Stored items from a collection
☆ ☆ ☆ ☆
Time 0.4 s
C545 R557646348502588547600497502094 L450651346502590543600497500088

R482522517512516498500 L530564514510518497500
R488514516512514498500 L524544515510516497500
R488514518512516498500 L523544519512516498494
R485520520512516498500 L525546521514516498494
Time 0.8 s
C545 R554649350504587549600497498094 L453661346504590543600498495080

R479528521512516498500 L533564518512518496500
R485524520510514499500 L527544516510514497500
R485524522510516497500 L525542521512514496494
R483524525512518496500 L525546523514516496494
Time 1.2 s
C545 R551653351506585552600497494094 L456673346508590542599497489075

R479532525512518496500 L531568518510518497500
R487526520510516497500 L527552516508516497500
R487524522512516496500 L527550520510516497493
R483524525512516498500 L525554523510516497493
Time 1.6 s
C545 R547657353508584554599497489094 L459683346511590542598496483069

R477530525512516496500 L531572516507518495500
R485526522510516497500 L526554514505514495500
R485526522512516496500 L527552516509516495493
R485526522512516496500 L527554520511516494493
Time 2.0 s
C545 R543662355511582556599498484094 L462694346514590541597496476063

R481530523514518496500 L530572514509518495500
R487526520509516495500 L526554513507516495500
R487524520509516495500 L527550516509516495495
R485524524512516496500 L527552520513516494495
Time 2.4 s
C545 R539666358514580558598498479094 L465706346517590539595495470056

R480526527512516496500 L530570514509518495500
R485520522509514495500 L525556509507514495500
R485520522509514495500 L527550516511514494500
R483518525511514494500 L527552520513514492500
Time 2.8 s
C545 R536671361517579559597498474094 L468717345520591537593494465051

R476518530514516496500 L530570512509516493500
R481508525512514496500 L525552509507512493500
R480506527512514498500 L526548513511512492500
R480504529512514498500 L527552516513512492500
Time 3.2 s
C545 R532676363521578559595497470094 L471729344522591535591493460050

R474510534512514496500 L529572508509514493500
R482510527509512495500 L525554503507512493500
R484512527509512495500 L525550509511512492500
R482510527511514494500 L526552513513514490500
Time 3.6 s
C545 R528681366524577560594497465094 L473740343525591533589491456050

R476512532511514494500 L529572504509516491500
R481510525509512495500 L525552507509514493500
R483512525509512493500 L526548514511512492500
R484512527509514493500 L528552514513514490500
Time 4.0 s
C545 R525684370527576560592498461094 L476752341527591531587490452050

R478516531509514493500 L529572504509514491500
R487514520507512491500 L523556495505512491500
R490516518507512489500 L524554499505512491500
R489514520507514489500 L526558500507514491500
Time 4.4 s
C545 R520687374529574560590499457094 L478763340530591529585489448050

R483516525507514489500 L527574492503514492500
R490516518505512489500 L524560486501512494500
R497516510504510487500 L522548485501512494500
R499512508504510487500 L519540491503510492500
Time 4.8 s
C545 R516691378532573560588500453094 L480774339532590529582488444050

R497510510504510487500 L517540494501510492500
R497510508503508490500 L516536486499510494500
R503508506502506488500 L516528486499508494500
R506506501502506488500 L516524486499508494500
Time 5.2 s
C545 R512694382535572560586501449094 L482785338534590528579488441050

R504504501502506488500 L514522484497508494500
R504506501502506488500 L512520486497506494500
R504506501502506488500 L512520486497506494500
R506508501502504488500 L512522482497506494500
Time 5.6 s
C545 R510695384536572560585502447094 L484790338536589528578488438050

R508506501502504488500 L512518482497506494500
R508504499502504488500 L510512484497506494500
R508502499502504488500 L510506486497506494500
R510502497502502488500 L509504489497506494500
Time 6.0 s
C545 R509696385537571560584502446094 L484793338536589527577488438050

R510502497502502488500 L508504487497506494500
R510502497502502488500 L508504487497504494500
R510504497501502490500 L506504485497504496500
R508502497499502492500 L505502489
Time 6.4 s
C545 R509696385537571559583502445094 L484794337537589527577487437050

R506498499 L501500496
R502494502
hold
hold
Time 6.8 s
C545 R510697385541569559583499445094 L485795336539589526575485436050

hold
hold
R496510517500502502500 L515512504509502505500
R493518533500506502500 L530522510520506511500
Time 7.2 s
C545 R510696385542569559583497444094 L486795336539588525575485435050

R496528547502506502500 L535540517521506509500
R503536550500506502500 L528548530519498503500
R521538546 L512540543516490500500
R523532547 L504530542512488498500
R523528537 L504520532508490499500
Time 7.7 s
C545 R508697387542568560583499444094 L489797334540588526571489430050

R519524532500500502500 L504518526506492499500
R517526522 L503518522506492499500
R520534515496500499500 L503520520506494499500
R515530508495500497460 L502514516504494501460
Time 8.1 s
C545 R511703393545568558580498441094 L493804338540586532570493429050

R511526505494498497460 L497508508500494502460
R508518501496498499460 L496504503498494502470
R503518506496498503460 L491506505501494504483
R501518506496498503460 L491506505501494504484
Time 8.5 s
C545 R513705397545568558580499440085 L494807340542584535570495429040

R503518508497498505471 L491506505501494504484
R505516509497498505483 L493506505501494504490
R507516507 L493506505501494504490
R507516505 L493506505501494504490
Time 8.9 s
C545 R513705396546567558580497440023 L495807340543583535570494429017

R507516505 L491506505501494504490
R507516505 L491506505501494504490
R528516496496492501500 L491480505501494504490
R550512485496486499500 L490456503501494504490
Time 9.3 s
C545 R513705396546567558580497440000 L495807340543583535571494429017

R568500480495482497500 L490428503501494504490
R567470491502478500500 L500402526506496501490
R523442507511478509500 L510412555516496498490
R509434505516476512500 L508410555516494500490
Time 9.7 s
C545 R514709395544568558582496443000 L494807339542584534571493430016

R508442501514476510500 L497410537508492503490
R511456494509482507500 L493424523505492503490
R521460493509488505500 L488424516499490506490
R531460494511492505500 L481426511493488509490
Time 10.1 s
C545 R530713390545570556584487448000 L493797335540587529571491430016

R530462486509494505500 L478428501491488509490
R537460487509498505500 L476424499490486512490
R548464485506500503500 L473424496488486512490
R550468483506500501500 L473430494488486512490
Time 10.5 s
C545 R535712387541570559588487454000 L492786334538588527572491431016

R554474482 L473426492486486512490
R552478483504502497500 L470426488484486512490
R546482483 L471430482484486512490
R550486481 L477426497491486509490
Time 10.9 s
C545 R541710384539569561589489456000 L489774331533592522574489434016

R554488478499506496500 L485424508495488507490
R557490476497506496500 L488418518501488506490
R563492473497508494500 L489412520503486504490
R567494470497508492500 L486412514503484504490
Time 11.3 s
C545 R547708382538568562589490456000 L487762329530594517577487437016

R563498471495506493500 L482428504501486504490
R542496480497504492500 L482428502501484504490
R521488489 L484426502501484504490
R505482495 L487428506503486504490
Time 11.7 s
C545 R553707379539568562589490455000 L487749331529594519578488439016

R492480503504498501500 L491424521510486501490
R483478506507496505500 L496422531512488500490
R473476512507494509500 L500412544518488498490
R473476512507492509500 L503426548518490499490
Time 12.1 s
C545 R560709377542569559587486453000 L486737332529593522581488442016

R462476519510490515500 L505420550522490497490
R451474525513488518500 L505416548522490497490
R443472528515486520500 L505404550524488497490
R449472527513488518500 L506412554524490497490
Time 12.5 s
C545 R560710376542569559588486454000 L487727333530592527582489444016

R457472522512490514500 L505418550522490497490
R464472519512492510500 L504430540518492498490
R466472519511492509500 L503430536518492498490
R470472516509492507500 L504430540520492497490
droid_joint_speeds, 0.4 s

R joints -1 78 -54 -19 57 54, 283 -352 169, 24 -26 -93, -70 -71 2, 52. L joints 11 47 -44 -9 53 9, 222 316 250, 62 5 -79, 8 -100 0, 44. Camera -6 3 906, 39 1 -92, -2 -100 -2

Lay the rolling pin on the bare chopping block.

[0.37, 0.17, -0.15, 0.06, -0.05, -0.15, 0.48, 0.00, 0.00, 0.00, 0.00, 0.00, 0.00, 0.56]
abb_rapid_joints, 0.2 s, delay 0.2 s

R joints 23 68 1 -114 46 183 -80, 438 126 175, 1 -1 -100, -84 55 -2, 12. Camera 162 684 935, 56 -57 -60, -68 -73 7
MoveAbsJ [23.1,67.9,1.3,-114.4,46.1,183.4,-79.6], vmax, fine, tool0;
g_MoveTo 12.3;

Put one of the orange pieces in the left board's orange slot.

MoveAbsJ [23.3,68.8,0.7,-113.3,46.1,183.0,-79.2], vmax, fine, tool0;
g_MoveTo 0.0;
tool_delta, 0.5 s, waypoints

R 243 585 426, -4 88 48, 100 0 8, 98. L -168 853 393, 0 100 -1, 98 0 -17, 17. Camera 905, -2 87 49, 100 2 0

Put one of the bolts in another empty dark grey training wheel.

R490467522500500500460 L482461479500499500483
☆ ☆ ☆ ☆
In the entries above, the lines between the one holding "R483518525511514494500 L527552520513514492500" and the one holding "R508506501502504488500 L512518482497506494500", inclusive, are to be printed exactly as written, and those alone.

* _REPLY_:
R483518525511514494500 L527552520513514492500
Time 2.8 s
C545 R536671361517579559597498474094 L468717345520591537593494465051

R476518530514516496500 L530570512509516493500
R481508525512514496500 L525552509507512493500
R480506527512514498500 L526548513511512492500
R480504529512514498500 L527552516513512492500
Time 3.2 s
C545 R532676363521578559595497470094 L471729344522591535591493460050

R474510534512514496500 L529572508509514493500
R482510527509512495500 L525554503507512493500
R484512527509512495500 L525550509511512492500
R482510527511514494500 L526552513513514490500
Time 3.6 s
C545 R528681366524577560594497465094 L473740343525591533589491456050

R476512532511514494500 L529572504509516491500
R481510525509512495500 L525552507509514493500
R483512525509512493500 L526548514511512492500
R484512527509514493500 L528552514513514490500
Time 4.0 s
C545 R525684370527576560592498461094 L476752341527591531587490452050

R478516531509514493500 L529572504509514491500
R487514520507512491500 L523556495505512491500
R490516518507512489500 L524554499505512491500
R489514520507514489500 L526558500507514491500
Time 4.4 s
C545 R520687374529574560590499457094 L478763340530591529585489448050

R483516525507514489500 L527574492503514492500
R490516518505512489500 L524560486501512494500
R497516510504510487500 L522548485501512494500
R499512508504510487500 L519540491503510492500
Time 4.8 s
C545 R516691378532573560588500453094 L480774339532590529582488444050

R497510510504510487500 L517540494501510492500
R497510508503508490500 L516536486499510494500
R503508506502506488500 L516528486499508494500
R506506501502506488500 L516524486499508494500
Time 5.2 s
C545 R512694382535572560586501449094 L482785338534590528579488441050

R504504501502506488500 L514522484497508494500
R504506501502506488500 L512520486497506494500
R504506501502506488500 L512520486497506494500
R506508501502504488500 L512522482497506494500
Time 5.6 s
C545 R510695384536572560585502447094 L484790338536589528578488438050

R508506501502504488500 L512518482497506494500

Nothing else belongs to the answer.